Management notes in each of its public filings and reports its strong
exception to the Statement of Financial Accounting Standards No. 95 as it
applies to Columbus which directs that operating cash flow must only be
determined after consideration of working capital changes. Management believes
such a requirement by GAAP ignores entirely the significant impact that the
timing of income received for, and expenses incurred on behalf of, third party
owners in properties may have on working capital. This is particularly
significant where Columbus owns only a small working interest but is the
operator.
Neither DCF nor operating cash flow before working capital changes is
allowed to be substituted for net income or for cash available from operations
as defined by GAAP. Furthermore, currently reported cash flows, however defined,
are not necessarily indicative that there will be sufficient funds for all
future cash requirements. For the nine months of 1999, GAAP cash flow was lower
than DCF but just the opposite has been true on several occasions in prior
periods.
16
<PAGE>
MANAGEMENT'S DISCUSSION AND ANALYSIS OF FINANCIAL CONDITION
AND RESULTS OF OPERATIONS - (Continued)
The Company had no natural gas price hedges in place as of August 31,
1999 however it has hedged approximately 50% of its current crude oil production
with a costless "collar" on 7,500 barrels per month for the 12 months beginning
on September 1, 1999 through August 31, 2000. The price is settled monthly
against the calendar monthly average price on the NYMEX with a $17.50 per barrel
floor and $22.25 per barrel ceiling. For any price below or above those prices
Columbus receives or pays the difference. Therefore, the Company's oil revenues
will no longer be fully exposed to the risk of declining prices such as occurred
during most of fiscal 1998 and first four months of fiscal 1999. However, the
Company was able to realize the full benefit of all price increases that
appeared late in the second quarter 1999 and throughout the third quarter since
it was not limited on a portion of its oil production to the upside by the
$22.25 price which began as of September 1st.

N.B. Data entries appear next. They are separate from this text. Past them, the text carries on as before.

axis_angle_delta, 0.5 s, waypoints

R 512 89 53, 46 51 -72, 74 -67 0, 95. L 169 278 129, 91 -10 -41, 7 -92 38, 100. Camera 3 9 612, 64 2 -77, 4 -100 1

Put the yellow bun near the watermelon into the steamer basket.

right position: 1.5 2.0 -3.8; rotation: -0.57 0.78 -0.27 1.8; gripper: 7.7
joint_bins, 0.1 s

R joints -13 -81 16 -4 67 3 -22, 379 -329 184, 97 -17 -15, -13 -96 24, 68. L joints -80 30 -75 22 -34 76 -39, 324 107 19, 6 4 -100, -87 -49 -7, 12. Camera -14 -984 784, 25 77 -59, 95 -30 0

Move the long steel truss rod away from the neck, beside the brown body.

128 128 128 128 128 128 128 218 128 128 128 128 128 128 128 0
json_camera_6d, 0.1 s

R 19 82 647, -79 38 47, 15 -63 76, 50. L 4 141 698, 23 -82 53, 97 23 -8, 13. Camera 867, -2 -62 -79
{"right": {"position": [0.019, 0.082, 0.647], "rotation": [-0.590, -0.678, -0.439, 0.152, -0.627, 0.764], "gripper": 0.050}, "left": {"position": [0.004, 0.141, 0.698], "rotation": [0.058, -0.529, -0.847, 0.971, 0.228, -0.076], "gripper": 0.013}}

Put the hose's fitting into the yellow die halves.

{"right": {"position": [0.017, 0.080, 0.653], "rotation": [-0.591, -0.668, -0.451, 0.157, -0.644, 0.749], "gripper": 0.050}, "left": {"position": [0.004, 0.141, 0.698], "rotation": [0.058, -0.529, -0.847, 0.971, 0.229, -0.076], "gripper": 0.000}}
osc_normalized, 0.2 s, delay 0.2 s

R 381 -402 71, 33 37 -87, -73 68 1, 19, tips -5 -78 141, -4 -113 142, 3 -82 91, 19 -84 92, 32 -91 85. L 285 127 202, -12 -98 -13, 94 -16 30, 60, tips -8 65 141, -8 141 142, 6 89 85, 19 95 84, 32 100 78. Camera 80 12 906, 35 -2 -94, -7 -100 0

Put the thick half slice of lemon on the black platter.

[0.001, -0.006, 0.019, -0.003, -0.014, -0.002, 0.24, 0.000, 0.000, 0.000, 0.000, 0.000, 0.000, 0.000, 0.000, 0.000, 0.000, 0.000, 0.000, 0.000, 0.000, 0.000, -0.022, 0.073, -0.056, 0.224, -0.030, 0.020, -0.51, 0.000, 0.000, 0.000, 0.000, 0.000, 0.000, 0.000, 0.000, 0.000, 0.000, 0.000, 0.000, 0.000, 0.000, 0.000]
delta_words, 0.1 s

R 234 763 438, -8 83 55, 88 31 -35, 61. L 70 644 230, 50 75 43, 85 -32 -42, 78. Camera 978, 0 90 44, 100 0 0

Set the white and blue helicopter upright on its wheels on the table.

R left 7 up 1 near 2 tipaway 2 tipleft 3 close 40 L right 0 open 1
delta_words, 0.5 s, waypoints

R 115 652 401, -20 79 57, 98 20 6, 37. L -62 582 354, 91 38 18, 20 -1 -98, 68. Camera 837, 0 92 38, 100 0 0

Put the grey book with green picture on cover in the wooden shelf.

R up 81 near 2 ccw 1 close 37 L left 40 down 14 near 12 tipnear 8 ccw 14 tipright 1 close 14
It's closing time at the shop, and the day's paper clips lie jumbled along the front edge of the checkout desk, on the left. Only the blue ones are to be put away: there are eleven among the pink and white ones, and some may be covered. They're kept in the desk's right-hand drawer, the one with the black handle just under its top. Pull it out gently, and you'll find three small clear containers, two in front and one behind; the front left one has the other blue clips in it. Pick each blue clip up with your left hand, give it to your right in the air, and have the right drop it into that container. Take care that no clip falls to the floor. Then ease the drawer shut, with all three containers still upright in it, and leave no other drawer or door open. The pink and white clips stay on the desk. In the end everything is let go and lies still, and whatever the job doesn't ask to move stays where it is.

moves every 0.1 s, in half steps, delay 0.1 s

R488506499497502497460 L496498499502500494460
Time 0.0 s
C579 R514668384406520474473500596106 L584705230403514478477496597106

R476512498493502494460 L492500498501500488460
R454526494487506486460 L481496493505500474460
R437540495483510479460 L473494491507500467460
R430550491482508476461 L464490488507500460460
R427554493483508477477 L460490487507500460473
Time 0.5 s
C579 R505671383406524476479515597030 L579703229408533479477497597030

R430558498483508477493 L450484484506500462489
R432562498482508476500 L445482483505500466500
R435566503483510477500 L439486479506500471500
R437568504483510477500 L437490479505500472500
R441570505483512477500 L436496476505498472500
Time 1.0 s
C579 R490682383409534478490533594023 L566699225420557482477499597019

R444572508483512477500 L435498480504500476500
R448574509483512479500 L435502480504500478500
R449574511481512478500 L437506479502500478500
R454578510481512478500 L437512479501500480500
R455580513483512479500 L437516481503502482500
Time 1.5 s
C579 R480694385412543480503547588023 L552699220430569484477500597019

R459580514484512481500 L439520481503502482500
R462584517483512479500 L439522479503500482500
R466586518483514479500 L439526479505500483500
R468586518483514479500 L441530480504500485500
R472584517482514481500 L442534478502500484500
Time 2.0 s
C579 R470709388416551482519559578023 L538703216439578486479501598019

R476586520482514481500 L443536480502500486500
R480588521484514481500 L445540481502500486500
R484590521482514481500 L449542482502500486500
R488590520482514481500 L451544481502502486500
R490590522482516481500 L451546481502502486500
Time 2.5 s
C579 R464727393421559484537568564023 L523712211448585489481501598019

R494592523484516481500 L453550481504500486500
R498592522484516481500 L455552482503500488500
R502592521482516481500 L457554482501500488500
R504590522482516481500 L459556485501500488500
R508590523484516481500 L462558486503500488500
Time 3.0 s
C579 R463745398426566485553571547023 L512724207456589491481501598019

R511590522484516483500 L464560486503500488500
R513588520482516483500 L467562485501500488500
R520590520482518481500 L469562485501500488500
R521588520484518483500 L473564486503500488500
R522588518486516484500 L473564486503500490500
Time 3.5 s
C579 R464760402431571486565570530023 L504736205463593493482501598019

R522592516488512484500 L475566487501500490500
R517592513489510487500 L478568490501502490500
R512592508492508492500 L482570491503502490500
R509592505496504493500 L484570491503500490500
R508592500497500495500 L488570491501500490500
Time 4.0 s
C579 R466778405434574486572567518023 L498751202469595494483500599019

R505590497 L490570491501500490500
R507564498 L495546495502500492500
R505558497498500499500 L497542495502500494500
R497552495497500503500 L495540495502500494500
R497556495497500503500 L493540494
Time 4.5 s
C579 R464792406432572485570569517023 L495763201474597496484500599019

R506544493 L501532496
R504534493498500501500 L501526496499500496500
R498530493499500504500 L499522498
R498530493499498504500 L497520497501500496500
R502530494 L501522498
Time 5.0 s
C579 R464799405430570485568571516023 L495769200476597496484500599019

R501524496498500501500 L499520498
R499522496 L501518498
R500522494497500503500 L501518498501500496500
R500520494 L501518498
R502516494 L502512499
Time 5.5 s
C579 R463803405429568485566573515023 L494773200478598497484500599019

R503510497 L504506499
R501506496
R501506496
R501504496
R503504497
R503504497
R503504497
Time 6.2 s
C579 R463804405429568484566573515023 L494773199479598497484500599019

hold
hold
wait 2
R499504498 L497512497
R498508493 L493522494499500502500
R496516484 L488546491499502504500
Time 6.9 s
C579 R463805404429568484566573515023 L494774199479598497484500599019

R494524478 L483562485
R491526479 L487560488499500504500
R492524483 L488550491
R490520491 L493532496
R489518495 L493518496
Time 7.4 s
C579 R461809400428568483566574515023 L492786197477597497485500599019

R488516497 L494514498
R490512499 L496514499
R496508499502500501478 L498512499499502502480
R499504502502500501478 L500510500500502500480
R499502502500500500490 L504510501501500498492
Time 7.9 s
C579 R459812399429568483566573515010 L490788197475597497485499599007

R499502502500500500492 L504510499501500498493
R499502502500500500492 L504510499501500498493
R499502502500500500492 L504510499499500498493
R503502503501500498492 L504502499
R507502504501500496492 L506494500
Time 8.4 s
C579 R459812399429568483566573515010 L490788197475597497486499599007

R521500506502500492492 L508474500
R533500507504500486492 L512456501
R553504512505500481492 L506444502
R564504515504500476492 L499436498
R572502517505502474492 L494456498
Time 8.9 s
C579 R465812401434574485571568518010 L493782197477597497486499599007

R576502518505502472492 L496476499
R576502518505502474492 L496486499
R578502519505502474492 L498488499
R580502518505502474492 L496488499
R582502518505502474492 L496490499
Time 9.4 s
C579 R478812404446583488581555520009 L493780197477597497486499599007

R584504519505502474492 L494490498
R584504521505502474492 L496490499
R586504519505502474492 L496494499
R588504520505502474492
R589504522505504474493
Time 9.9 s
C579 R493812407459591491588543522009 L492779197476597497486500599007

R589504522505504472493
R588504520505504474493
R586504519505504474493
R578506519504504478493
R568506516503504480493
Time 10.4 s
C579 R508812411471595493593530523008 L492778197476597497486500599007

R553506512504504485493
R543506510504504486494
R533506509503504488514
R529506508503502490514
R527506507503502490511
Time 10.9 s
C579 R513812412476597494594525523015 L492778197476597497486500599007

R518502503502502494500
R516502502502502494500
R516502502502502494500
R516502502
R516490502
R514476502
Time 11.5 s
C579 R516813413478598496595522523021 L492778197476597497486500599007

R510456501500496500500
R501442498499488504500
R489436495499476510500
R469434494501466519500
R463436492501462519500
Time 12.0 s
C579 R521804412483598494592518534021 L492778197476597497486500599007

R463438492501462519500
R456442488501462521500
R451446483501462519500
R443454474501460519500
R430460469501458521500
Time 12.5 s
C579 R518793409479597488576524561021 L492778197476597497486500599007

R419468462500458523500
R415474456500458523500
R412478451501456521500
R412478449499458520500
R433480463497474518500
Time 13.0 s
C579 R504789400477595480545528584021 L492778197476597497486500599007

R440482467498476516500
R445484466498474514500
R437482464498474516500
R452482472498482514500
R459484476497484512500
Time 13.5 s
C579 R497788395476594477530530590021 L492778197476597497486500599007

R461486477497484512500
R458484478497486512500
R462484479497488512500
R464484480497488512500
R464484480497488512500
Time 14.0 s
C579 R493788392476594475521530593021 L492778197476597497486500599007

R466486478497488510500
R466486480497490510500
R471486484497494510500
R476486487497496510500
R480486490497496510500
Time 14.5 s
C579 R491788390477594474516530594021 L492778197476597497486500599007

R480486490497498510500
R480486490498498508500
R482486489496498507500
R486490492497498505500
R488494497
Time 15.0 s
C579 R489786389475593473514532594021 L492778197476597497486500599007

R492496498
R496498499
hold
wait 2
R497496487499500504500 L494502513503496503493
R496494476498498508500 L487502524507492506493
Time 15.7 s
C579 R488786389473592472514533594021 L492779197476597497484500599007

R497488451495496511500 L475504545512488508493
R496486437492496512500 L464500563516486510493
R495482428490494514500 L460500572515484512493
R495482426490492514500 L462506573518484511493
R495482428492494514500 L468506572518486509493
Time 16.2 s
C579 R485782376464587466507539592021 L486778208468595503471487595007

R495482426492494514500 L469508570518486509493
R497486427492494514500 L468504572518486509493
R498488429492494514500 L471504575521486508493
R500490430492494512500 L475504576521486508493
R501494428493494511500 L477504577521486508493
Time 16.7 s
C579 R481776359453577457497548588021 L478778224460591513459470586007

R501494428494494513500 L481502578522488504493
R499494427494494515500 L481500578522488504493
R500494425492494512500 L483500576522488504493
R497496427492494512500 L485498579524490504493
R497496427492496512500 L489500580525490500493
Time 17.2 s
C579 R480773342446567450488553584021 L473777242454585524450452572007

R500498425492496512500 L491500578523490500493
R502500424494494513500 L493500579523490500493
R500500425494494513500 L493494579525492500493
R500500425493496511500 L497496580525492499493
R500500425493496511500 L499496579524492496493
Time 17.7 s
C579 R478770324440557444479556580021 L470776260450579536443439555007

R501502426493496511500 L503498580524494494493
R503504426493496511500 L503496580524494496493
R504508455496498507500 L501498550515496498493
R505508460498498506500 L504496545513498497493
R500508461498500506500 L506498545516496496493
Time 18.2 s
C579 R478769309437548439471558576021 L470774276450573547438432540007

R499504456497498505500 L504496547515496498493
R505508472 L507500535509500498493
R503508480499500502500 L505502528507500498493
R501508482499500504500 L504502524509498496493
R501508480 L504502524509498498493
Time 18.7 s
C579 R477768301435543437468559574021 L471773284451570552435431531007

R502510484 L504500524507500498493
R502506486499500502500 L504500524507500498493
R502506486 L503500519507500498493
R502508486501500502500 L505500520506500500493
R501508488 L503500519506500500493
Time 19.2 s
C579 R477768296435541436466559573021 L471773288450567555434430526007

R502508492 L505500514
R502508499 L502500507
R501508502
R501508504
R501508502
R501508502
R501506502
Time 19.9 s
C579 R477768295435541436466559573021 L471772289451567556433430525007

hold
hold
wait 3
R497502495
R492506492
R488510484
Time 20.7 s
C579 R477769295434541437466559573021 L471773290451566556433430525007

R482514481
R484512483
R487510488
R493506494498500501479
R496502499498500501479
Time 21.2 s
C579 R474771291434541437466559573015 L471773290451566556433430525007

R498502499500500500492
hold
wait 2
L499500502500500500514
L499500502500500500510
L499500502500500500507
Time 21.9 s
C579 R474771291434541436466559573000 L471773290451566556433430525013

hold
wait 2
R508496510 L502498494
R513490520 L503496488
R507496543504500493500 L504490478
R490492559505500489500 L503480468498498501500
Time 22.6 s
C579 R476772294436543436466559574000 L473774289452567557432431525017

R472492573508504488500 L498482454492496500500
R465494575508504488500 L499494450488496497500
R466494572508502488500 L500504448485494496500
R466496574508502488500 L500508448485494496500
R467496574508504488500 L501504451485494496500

Columbus had outstanding bank borrowings of $5,600,000 as of August
31, 1999 against its $10,000,000 line of credit with Norwest Bank Denver, N.A.
which is collateralized by oil and gas properties. On that same date the ratio
of net long-term debt (debt less working capital) to shareholders' equity was
0.29 and to total assets was 0.18. Outstanding long term debt utilized a LIBOR
option with an average interest rate of 6.8%. Subsequent to the end of the third
quarter, Columbus has reduced bank debt by $100,000. The net increase (or
decrease) of long-term debt directly affects cash flows from financing
activities as do the purchase of treasury shares or the proceeds from the
exercise of stock options.
Working capital at August 31, 1999 declined to $1,467,000 from
$1,556,000 at November 30, 1998 for reasons discussed earlier. Actual nine
months capital expenditures related to 1999 were $2,309,000 for additions to oil
and gas properties and $1,471,000 for the purchase of 236,540 treasury shares
($6.20/share) both of which did affect working capital. However, the
aforementioned 1999 actual capital expenditures differ from the amount shown in
the consolidated Statement of Cash Flows because the latter capital expenditures
include costs which had been incurred during 1999 but had not yet been paid by
the end of the third quarter which amount was less than the unpaid expenditures
accrued at the beginning of the year.
Management has for several years been authorized from time to time by
the Board of Directors to repurchase its common shares from the market in blocks
subject to price limitations. In February, May and July 1999, authorizations
were approved to purchase 100,000, 50,000 and 50,000 shares, respectively, with
the latter two restricted to purchase prices not to exceed $6.00 per share were
17
<PAGE>
MANAGEMENT'S DISCUSSION AND ANALYSIS OF FINANCIAL CONDITION
AND RESULTS OF OPERATIONS - (Continued)
added to previous authorizations. The 100,000 share and a portion of the first
50,000 share authorization had been utilized by the end of the third quarter.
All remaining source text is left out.